Itempipeline的使用
1、分析:斗鱼
2、需求:爬取主播封面图片和名称
Url: https://m.douyu.com/api/room/list?page={}&type=yz
3、明确目标 item.py
4、制作爬虫 spider.py
5、存储数据
1、创建项目
scrapy startproject douyu
2、制作爬虫
cd douyu
scrapy genspider spider[项目名称] www.douyu.com
3、items.py
class DouyuItem(scrapy.Item):
nickname = scrapy.Field()
verticalSrc = scrapy.Field()
4、spider.py
import scrapy
import json
from douyu.items import DouyuItem
class SpiderSpider(scrapy.Spider):
name = 'spider'
#allowed_domains = ['wwww.douyu.com']
url = "https://m.douyu.com/api/room/list?page={}&type=yz"
offset = 0
start_urls = [url.format(offset)]
def parse(self, response):
# 数据类型转换
datas = json.loads(response.text)['data']['list']
for data in datas:
item = DouyuItem()
item['nickname'] = data['nickname']
item['verticalSrc'] = data['verticalSrc']
yield item
self.offset += 1 # 翻页
yield scrapy.Request(self.url.format(self.offset), callback=self.parse)

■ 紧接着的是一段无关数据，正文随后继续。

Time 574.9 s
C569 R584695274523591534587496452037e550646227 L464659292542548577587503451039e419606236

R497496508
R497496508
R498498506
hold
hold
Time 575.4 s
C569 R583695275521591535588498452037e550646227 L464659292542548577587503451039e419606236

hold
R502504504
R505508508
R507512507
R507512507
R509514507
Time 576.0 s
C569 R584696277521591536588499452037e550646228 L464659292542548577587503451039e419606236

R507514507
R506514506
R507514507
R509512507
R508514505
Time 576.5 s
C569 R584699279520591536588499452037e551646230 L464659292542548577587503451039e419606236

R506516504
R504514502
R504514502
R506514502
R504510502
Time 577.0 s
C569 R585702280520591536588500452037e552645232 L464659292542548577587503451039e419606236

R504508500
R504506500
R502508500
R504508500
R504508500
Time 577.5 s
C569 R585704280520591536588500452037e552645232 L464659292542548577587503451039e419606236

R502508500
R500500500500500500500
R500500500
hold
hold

5、将图片保存到文件夹目录下 — pipelines.py
from itemadapter import ItemAdapter
from scrapy.pipelines.images import ImagesPipeline
import scrapy
import os
class DouyuPipeline(ImagesPipeline):
# 专门用来下载图片的函数
def get_media_requests(self, item, info):
image_url = item['verticalSrc']
yield scrapy.Request(image_url)
# 重命名
def item_completed(self, results, item, info):
path = 'D:\WWW\Python\class\第19节\douyu\image'
image_path = results[0][1]['path']
# 重命名
os.rename(path + '/' + image_path, path + '/' + item['nickname'] + '.jpg')
return item
注意:
要开启settings.py中的ITEM_PIPELINES参数。并定义一下图片保存地址
IMAGES_STORE='D:\WWW\Python\class\第19节\douyu\image'
ITEM_PIPELINES = {
'douyu.pipelines.DouyuPipeline': 300,
}